Streamlit
Streamlit uses Python to build shareable dashboards without the need for front-end development experience.
Step 1: Clone the repository
Run the command below to download the example dashboard:
git clone --depth 1 --filter=blob:none --sparse https://github.com/snowplow-incubator/snowplow-accelerator-resources.git ;
cd snowplow-accelerator-resources
git sparse-checkout set enhanced-ecommerce-accelerator/streamlit
Next, move into the streamlit repository
cd enhanced-ecommerce-accelerator/streamlit
Step 2: Install requirements
Run the command below to install the project requirements and run the virtual environment.
❗❗ This implementation has been tested with the following dependencies: python = 3.9.13, streamlit = 1.18.1, pandas = 1.5.3, pandas-gbq = 0.19.1, plotly = 5.13.0, snowflake-connector-python = 3.0.0, pyarrow = 10.0.1 . If you run into package compatibility issues or encounter any errors try using them to build your own environment.
pipenv install
pipenv shell
Step 3: Set-up Database Connection
Create a secrets file at .streamlit/secrets.toml
and add your BigQuery/Databricks/Snowflake connection details.
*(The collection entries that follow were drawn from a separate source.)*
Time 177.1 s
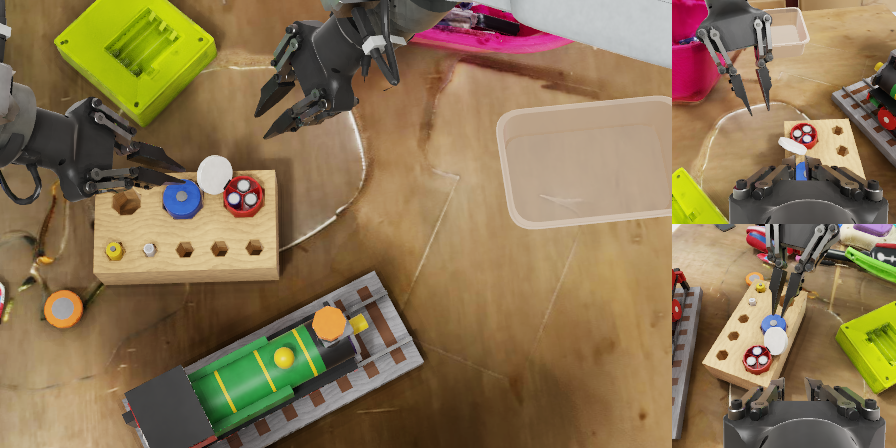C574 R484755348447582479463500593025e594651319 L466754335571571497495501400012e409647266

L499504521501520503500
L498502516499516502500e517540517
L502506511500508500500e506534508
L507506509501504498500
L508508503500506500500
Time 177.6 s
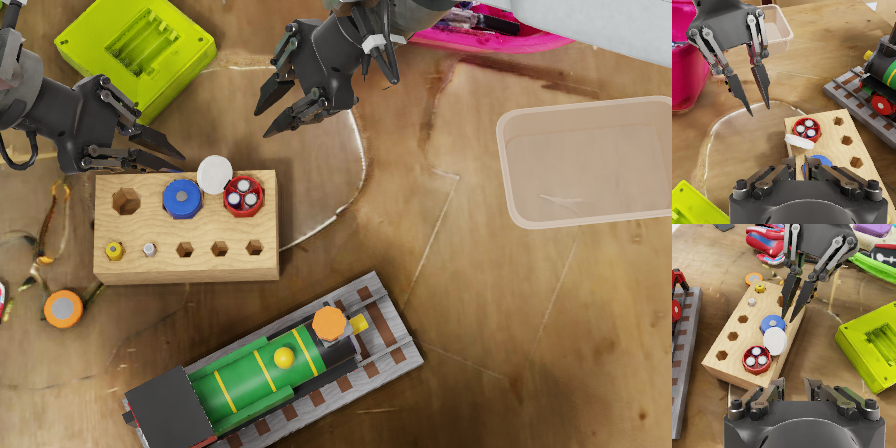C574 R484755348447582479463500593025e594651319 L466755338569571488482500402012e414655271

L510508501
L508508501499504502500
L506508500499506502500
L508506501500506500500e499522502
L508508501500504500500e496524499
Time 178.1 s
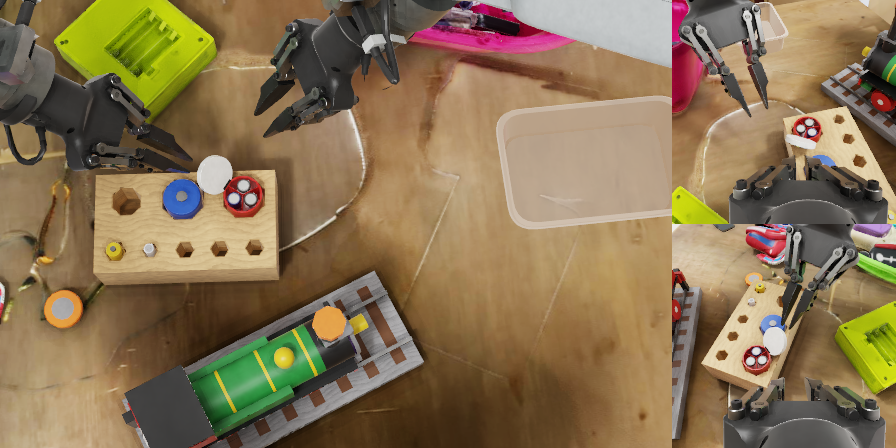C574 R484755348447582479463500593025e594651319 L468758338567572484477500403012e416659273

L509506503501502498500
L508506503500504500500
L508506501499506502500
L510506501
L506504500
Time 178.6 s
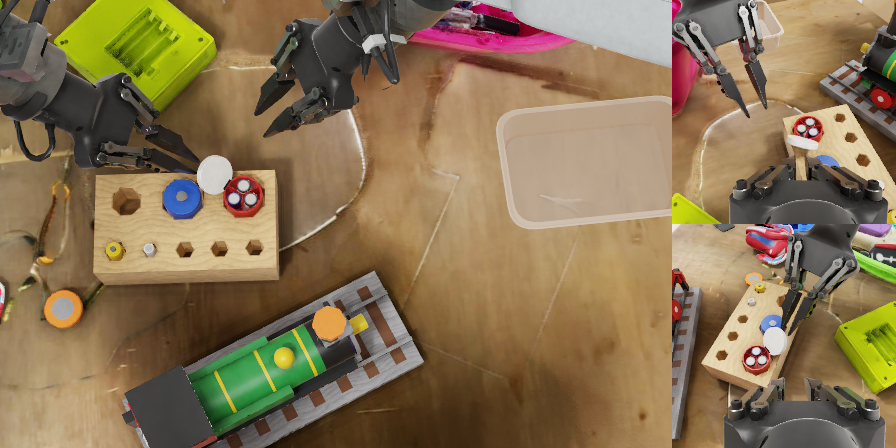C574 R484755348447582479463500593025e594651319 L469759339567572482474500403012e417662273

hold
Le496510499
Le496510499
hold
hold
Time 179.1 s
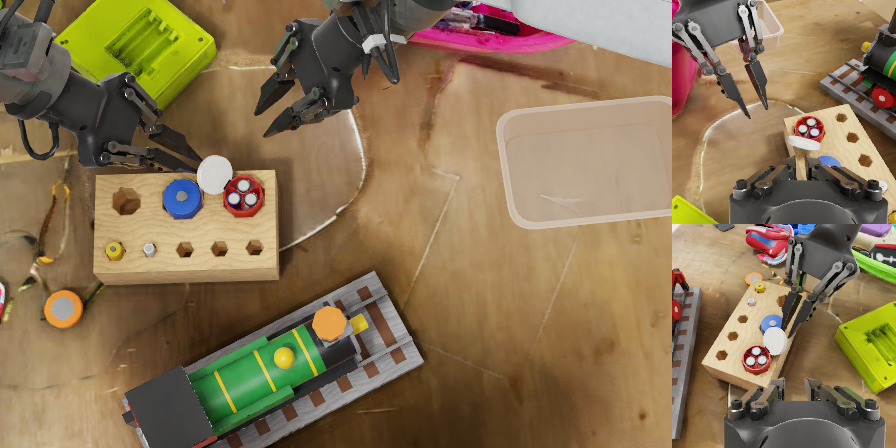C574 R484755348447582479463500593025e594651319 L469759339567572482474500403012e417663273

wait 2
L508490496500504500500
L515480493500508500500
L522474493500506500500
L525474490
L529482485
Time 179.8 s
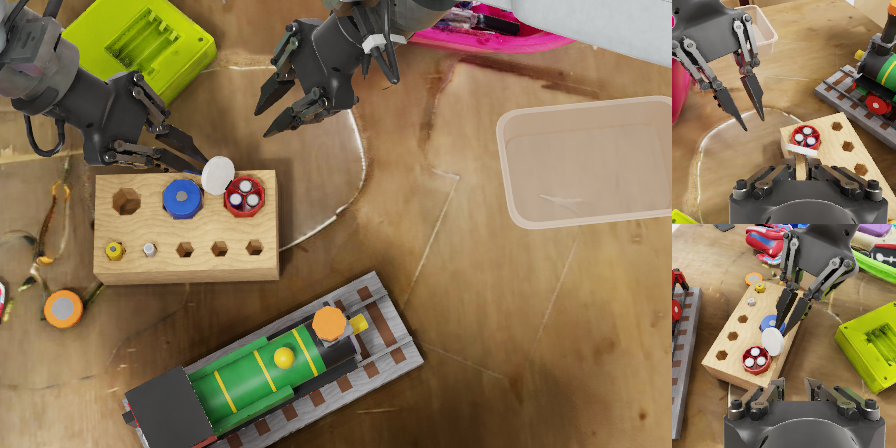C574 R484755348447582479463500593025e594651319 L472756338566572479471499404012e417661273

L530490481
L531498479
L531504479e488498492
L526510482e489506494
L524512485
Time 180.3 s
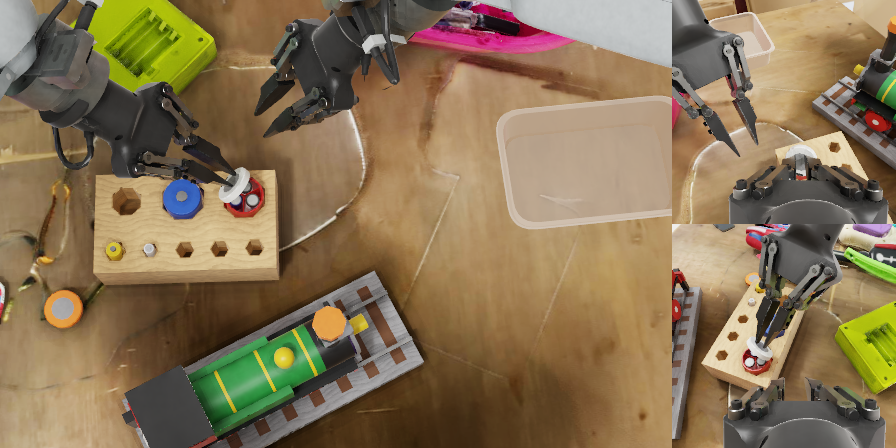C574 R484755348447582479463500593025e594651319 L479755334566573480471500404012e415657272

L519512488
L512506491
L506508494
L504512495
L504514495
For BigQuery: make sure you specify your custom derived
dataset which will be the source schema for the dashboard.
Ensure secrets.toml
is in .gitignore
to keep your information safe.
For BigQuery, we recommend setting up your credentials in a similar way to your dbt profiles.yml
, as seen here
# .streamlit/secrets.toml
[gcp_service_account]
type = "service_account"
project_id = "xxx"
private_key_id = "xxx"
private_key = "xxx"
client_email = "xxx"
client_id = "xxx"
auth_uri = "https://accounts.google.com/o/oauth2/auth"
token_uri = "https://oauth2.googleapis.com/token"
auth_provider_x509_cert_url = "https://www.googleapis.com/oauth2/v1/certs"
client_x509_cert_url = "xxx"
[bigquery]
project_id = "xxx"
dataset = "dbt_xxx_derived"
For Snowflake we recommend setting up your credentials in a similar way to your dbt profile.yml
, as seen here
# .streamlit/secrets.toml
[snowflake]
user = "xxx"
password = "xxx"
account = "xxx"
database = "xxx"
schema = "xxx" # This should point to your derived schema
warehouse = "xxx"
role = "xxx"
For Databricks we recommend setting up your credentials in a similar way to your dbt profile.yml
, as seen here
# .streamlit/secrets.toml
[databricks]
databricks_server_hostname = "xxx"
databricks_http_path = "xxx"
databricks_token = "xxx"
schema = "xxx" # This should point to your derived schema
catalog = "xxx"
Step 4: Specify warehouse
Edit the warehouse you are using on line 10 of the Healthcheck_Dashboard.py
file to one of snowflake
, bigquery
, or databricks
.
Step 5: Run the Streamlit dashboard
Run the command below to run the streamlit locally
streamlit run Dashboard.py
The dashboard contains a selection of common e-commerce visualizations including shopping behavior, top abandoned products, product list performance and checkout abandonment. This is a great starting point to build further analysis on top of.